Common Troubleshooting Issues
Service Fails to Start
If Kafka won’t start, first verify Java installation:
java -version
echo $JAVA_HOME
Check file permissions on the Kafka directory:
ls -la /opt/kafka
All files should be owned by the kafka user and group. Review systemd service logs for detailed error messages:
sudo journalctl -xe -u kafka
Ensure ports 9092 and 9093 aren’t already in use:
sudo netstat -tuln | grep -E '9092|9093'
Connection Refused Errors
Verify that Kafka is listening on the correct interface:
sudo netstat -tuln | grep 9092
You should see Kafka listening on 0.0.0.0:9092 or your specific IP address. Check firewall rules:
sudo firewall-cmd --list-all
Verify the listeners configuration in server.properties matches your network setup. The advertised.listeners property must be accessible from client machines.
ZooKeeper Connection Issues
For ZooKeeper-based deployments, ensure ZooKeeper starts before Kafka:
sudo systemctl status zookeeper
Verify the zookeeper.connect property in server.properties matches your ZooKeeper configuration. Test ZooKeeper connectivity:
telnet localhost 2181
Type ruok (are you ok) and press Enter. A healthy ZooKeeper responds with imok.
Disk Space Problems
Monitor disk usage regularly:
df -h /opt/kafka/logs
Adjust log retention settings to match available storage:
log.retention.hours=24
log.retention.bytes=1073741824
Implement automatic cleanup policies by ensuring log.cleanup.policy=delete in server.properties.
Memory Issues
Monitor Java heap usage and system memory:
free -m
top -p $(pgrep -f kafka)
If Kafka consumes excessive memory, reduce heap size in KAFKA_HEAP_OPTS or kafka-server-start.sh. Consider adding more RAM for production workloads.
Security Best Practices
Authentication Configuration
Implement SASL (Simple Authentication and Security Layer) for client authentication. Configure SSL/TLS to encrypt data in transit between clients and brokers. Set up ACLs (Access Control Lists) to restrict topic access:
sudo -u kafka /opt/kafka/bin/kafka-acls.sh --add --allow-principal User:client1 --operation Read --topic test-topic --bootstrap-server localhost:9092
Network Security
Limit firewall access to trusted IP addresses:
sudo firewall-cmd --permanent --add-rich-rule='rule family="ipv4" source address="10.0.0.0/8" accept'
Use private networks for inter-broker communication in multi-node clusters. Implement network segmentation to isolate Kafka traffic from public networks.
User and Permission Management
Running Kafka as a dedicated non-root user (already implemented) is essential.
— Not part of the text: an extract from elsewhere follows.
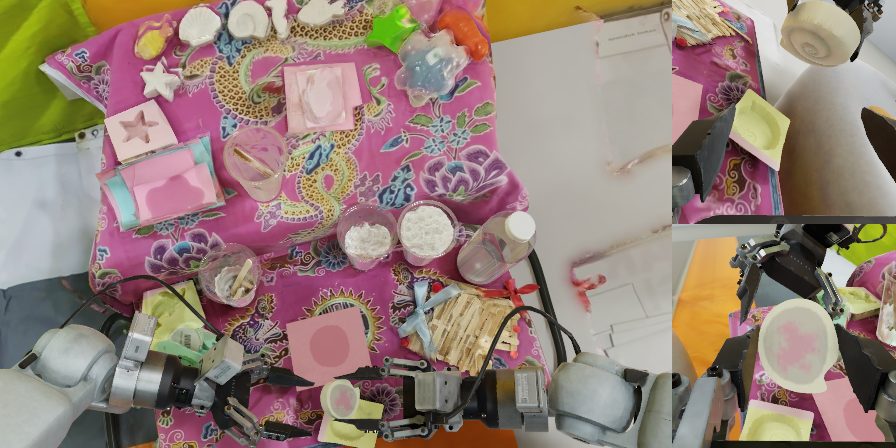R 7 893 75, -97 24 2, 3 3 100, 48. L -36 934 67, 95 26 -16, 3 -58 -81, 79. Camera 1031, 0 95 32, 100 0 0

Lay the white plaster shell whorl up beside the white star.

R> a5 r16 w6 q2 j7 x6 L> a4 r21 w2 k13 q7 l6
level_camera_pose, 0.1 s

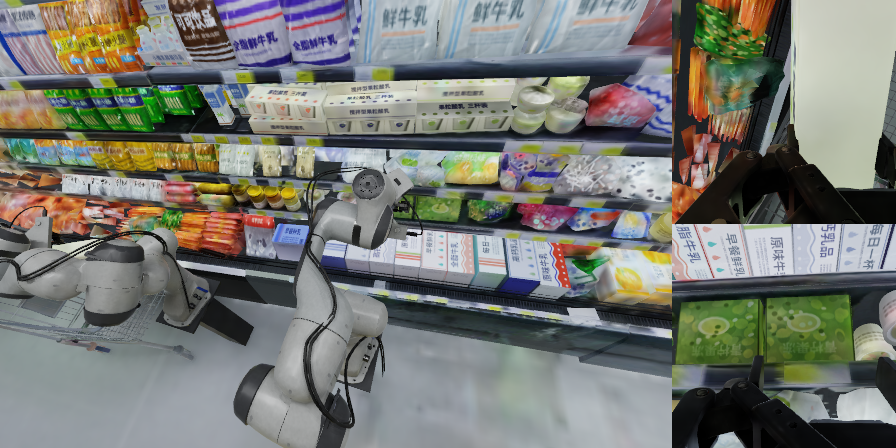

Set restrictive file permissions:
sudo chmod 750 /opt/kafka
sudo chmod 640 /opt/kafka/config/*.properties
Conduct regular security audits to identify potential vulnerabilities.
Data Security
Consider encryption at rest for sensitive data. Enable SSL for inter-broker communication in multi-broker clusters:
security.inter.broker.protocol=SSL
Store sensitive configuration parameters separately from application code.
Regular Updates
Keep your Kafka installation current with security patches. Monitor Apache Kafka security advisories and the Rocky Linux security list. Plan upgrade strategies that minimize downtime and data loss risk.
Congratulations! You have successfully installed Apache Kafka. Thanks for using this tutorial for installing Apache Kafka distributed streaming platform on your Rocky Linux 10 system. For additional help or useful information, we recommend you check the official Apache website.